After the land was filled in it was used as a car park for the old Greenwich police station, while more recently it was unofficially used as a community garden, despite council disapproval.
One neighbour, Jeremy Button, said the council had “mishandled” concerns from the start – pointing out that the planning report even gave the wrong description of where the site was. He said that work that ha already taken place was not meeting safety standards for dealing with contaminated land.
Another neighbour, Janice Tilling, said that the councillors who approved the scheme 18 months ago had not been able to see the pollution report.
“The word ‘mitigate’ appears a lot,” she said of the planners’ report. “The dictionary definition of ‘mitigate’ means to lessen or make something less severe, not to eradicate.”
Tilling said the ground should be sealed and modular construction used to avoid the need to dig deep foundations. “We are not NIMBYs – this is your land, but please develop it safely.”
Asked by Stephen Brain, the chair of planning, if vegetables were grown on the land, she said: “They had boy scouts getting their badges growing carrots – nobody knew! Ideally, ground investigations would have gone on before. Here we have this [pollution] report, which is very scary.”
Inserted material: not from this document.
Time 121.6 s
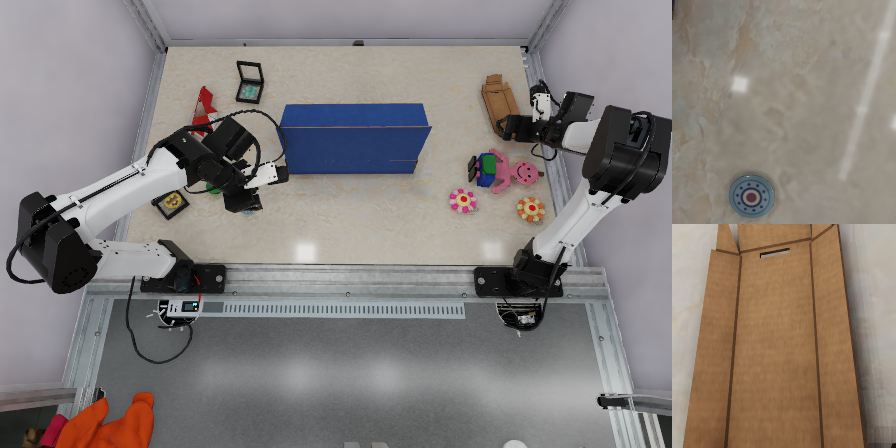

When Pat Slattery, a Labour councillor for Greenwich West ward, said that the council’s own experts had found the measures acceptable, Tilling responded that she had sent councillors a story from Ends Report, an environmental law news website, about the issue.
“I don’t know if you had time to read it, they list and say this is really bad – it’s been 90 years and people have been dumping stuff back from then and it’ll make people sick,” she said.
Tilling’s solicitor, Alice Goodenough, said the strategy to deal with the contaminated land was “fatally flawed”, and it was unclear how the depth of 450mm had been decided.
However, Anthony Murphy, Greenwich’s contaminated land officer, said that 450mm was a standard depth used by local authorities.
He was backed up by James Warth, a technical director at Sweco, the company behind the pollution report, who said that 450mm was used for communal landscaping areas, while 600mm was used in private gardens.

The Royal Hill site was “very typical”, he said. “I’ve had 20 years’ working with these contaminants. I’m used to it and understand it is scary for some people, but these aren’t unusual contaminants to find on a site, it’s quite normal.”
The 450mm depth, he said, was decided because “you wouldn’t expect vegetables and plants to be grown” on communal land, while “a two-spade depth” was considered good for back gardens.
Increasing the depth to 600mm would “just mean more material would be used”, he said – adding that the majority of the site would be concreted over anyway.
When it came to the vote, Aidan Smith, another Greenwich West councillor, proposed that the depth be increased to 600mm “so it would be suitable for future use as a garden”. The proposal was passed unanimously.
Two previous attempts to build homes on the site had been thrown out by councillors, and the current plans were scaled back from an original proposal for up to 12 bedrooms.
The former railway line, which also had a station at Blackheath Hill, was built to compete with the route from London Bridge to Greenwich and was completed in 1888. However, the two competing companies merged just a decade later and it was badly affected by the introduction of trams.
A section was later reused to provide a route from Lewisham to Nunhead, but most of the rest of the line has been filled in or demolished. The former Lewisham Road station, on Loampit Vale, survives as the Aladdins Cave junk shop, while part of an old embankment survives in Brookmill Park in Deptford.